Le Rapibus à Gatineau.
Le Rapibus à Gatineau.

Le Service de police de la Ville de Gatineau (SPVG) et la Société de transport de l'Outaouais (STO) ont conclu une entente qui permet aux policiers de Gatineau d'intervenir plus souvent dans le corridor du Rapibus afin d'en améliorer la sécurité.

La STO soutient que cette entente était nécessaire, puisque le corridor du Rapibus est un chemin privé. Bien que les policiers peuvent y intervenir sur appel, ils ne pouvaient y tenir d'opérations de surveillance aléatoires sans obtenir au préalable l'autorisation du transporteur.
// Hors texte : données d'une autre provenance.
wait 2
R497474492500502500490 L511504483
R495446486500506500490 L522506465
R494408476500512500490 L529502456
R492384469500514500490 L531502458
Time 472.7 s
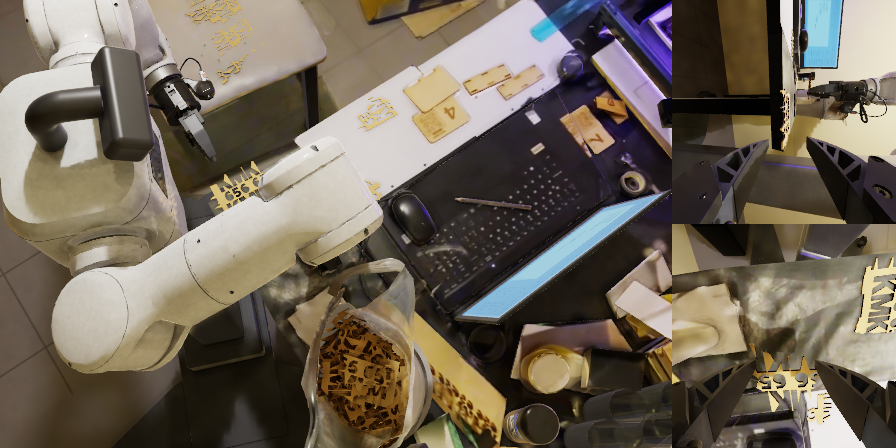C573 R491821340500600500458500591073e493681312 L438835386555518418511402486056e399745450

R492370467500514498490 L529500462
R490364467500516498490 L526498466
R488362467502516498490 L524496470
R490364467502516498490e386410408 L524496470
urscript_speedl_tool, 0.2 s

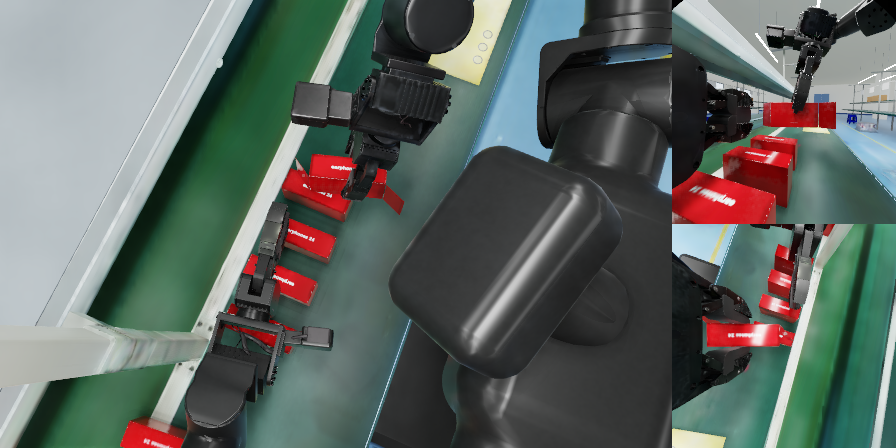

Par ailleurs, la STO ne pouvait pas sévir contre les piétons ou les automobiles qui traversent illégalement le corridor, puisque ces inspecteurs ne peuvent pas donner des constats d'infraction.

« Environ 200 piétons en moyenne traversent illégalement le corridor du Rapibus à la Station de la Cité, entre 15 h et 17 h 30 », cite en exemple une porte-parole de la STO, Sophie St-Pierre.

Des agents du SPVG vont dorénavant pouvoir intervenir auprès des contrevenants.

Selon le président du comité exécutif de la Ville, Gilles Carpentier, une entente était nécessaire entre les deux organismes, car le SPVG « ne se voyait pas investi du pouvoir d'intervenir [dans le corridor du Rapibus]. »

M. Carpentier ajoute que même si l'entente n'a pas pour but de surveiller la vitesse des autobus, les chauffeurs, comme tout autre conducteur, doivent se soumettre aux limites affichées.